There’s a glad in Aghadoe, Aghadoe, Aghadoe
There’s a green and silent glade in Aghadoe
Where we met, my Love and I
Love’s fair planet in the sky
O’er that sweet and silent glade in Aghadoe.
There’s a glen in Aghadoe, Aghadoe, Aghadoe
There’s a deep and secret glen in Aghadoe
Where I hid him from the eyes
Of the red-coats and their spies
That year the trouble came to Aghadoe.
Oh, my curse on one black heart in Aghadoe
On Shaun Dhubh, my mother’s son in Aghadoe
When your throat fries in hell’s drouth
Salt the flame be in your mouth
For the treachery you did in Aghadoe
For they tracked me to that glen in Aghadoe
When the price was on his head in Aghadoe
O’er the mountain through the wood
As I stole to him with food
When in hiding, lone he lay in Aghadoe.
But they never took him living in Aghadoe
With the bullets in his heart in Aghadoe
There he lay, the head, my breast
Keeps the warmth where once ’twould rest
Gone to win the traitor’s gold from Aghadoe
I walked to Mallow Town from Aghadoe
Brought his head from the gaol’s gate to Aghadoe,
Then I covered him with fern, and I piled on him the cairn,
Like an Irish king he sleeps in Aghadoe.
Oh, to creep into that cairn in Aghadoe
There to rest upon his breast in Aghadoe
Sure your dog for you could die with no truer heart than
Your own love cold on your cairn in Aghadoe.

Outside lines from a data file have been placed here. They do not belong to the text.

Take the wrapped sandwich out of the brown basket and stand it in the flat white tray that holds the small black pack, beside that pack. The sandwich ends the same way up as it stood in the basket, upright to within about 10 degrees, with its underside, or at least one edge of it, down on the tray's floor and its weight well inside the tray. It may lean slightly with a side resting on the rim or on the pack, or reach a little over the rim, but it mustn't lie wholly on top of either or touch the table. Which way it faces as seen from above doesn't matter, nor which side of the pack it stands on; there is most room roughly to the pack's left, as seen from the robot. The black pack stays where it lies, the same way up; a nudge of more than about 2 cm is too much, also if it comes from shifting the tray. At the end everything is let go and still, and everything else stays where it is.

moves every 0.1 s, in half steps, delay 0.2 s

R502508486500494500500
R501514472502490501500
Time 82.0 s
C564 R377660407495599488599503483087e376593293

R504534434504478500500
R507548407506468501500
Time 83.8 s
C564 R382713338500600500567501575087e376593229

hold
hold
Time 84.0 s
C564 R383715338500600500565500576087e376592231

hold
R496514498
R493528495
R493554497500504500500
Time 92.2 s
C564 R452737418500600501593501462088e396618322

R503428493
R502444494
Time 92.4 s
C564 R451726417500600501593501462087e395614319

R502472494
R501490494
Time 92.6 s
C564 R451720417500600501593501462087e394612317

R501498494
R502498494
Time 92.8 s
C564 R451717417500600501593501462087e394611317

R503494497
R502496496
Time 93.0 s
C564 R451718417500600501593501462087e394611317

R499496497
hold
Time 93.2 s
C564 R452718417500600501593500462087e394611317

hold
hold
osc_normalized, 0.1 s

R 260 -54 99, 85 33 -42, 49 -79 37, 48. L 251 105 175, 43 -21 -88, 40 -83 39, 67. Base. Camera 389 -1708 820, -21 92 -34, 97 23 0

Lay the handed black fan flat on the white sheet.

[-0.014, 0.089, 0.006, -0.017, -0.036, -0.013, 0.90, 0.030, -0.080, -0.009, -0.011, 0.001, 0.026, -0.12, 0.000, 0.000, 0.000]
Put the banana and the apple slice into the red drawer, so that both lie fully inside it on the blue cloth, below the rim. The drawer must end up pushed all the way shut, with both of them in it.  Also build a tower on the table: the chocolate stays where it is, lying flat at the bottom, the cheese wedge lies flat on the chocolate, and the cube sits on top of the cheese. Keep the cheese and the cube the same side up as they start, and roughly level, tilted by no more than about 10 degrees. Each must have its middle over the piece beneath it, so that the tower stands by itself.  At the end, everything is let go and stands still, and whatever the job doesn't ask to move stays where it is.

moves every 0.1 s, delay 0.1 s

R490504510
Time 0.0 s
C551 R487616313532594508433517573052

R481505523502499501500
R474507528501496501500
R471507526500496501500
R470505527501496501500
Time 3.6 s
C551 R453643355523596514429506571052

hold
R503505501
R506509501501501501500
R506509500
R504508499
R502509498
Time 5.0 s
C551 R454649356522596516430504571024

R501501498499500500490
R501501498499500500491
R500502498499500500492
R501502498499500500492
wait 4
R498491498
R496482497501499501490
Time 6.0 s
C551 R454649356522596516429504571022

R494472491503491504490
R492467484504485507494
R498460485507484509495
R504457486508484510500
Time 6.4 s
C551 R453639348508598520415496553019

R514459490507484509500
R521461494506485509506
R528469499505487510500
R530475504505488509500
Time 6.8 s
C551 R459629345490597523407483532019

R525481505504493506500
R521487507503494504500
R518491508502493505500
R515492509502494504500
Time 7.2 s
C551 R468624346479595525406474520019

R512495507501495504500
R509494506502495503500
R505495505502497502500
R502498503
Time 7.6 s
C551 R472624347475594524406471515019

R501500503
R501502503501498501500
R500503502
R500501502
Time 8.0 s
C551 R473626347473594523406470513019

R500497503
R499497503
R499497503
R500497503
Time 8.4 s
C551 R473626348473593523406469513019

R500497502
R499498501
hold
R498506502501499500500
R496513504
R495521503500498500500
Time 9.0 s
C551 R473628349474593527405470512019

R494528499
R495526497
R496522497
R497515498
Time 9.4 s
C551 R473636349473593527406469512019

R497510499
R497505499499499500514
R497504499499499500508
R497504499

Aghadoe is the site of a medieval monastic church overlooking Lough Leane, Muckross and Ross Castle on the Ring of Kerry. It takes its name from Acha Dá Eo, which is Irish for ‘The place of the two yew trees’. It was traditional for church yards to have only one yew tree.
Written by John Todhunter, this is a ballad about an unknown young man who was captured and beheaded after the 1798 Rebellion. His lover hid him in the Glen of Aghadoe, but her brother betrayed him to the Redcoats. She retrieved his head from the gate at Mallow gaol and buried it in Aghadoe.